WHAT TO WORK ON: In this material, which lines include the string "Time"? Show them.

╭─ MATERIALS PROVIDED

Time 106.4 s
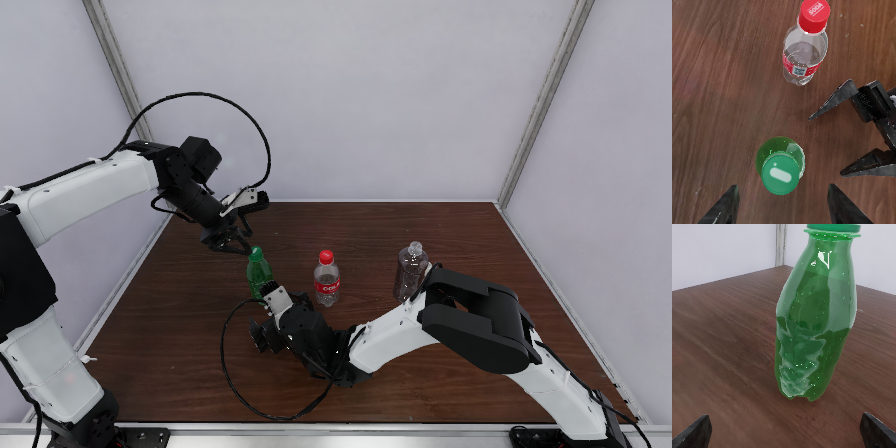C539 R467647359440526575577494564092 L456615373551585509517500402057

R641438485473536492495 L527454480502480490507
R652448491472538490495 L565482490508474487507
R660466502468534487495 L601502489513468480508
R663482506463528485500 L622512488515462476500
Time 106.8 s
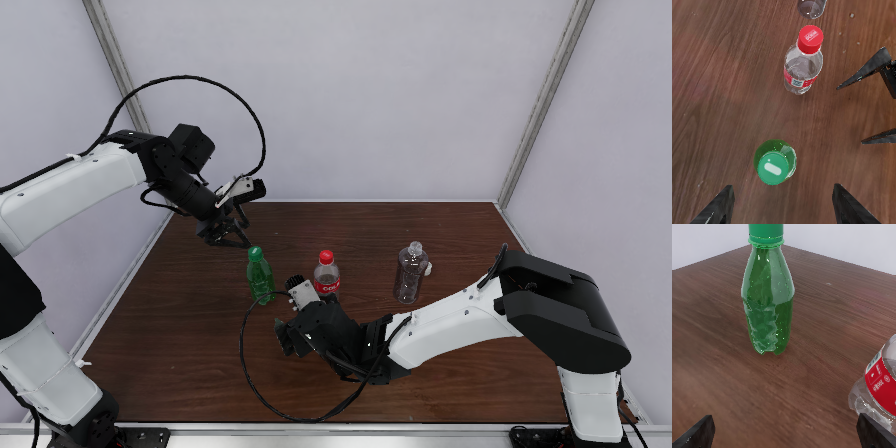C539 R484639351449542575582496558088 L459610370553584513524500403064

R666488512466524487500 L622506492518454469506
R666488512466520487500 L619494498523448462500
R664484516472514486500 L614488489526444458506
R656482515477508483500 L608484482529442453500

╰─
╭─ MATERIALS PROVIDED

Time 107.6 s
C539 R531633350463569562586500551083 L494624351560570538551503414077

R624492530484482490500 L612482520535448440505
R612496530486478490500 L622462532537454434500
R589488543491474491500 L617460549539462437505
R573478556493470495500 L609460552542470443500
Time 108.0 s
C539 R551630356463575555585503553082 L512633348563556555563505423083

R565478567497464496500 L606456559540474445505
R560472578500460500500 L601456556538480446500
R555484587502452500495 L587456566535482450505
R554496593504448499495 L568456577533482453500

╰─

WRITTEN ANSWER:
Time 106.4 s
Time 106.8 s
Time 107.6 s
Time 108.0 s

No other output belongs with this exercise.